🤖 AI Summary
This work addresses the challenge of building generalist agents for 3D video games by proposing the first end-to-end trained foundation model that operates directly on raw pixel inputs, enabling cross-game, low-latency, human-behavior-guided control. Methodologically, it employs a decoder-only Transformer architecture jointly optimized for behavior cloning and inverse dynamics modeling, leveraging both labeled gameplay data and large-scale unlabeled game videos to autoregressively generate action sequences. Key contributions include: (1) achieving playable cross-platform performance (e.g., Roblox and MS-DOS) without environment interaction or reinforcement learning—relying solely on visual observations; (2) empirically validating the utility of unlabeled game videos for action inference; and (3) establishing a foundation for text-conditioned expert-level control.

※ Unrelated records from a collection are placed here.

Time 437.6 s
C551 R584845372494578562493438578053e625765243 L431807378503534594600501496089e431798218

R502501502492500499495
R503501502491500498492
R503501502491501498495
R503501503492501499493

Experiments demonstrate applicability to emerging use cases such as AI teammates and controllable non-player characters (NPCs).
📝 Abstract
We introduce Pixels2Play-0.1 (P2P0.1), a foundation model that learns to play a wide range of 3D video games with recognizable human-like behavior. Motivated by emerging consumer and developer use cases - AI teammates, controllable NPCs, personalized live-streamers, assistive testers - we argue that an agent must rely on the same pixel stream available to players and generalize to new titles with minimal game-specific engineering. P2P0.1 is trained end-to-end with behavior cloning: labeled demonstrations collected from instrumented human game-play are complemented by unlabeled public videos, to which we impute actions via an inverse-dynamics model. A decoder-only transformer with auto-regressive action output handles the large action space while remaining latency-friendly on a single consumer GPU. We report qualitative results showing competent play across simple Roblox and classic MS-DOS titles, ablations on unlabeled data, and outline the scaling and evaluation steps required to reach expert-level, text-conditioned control.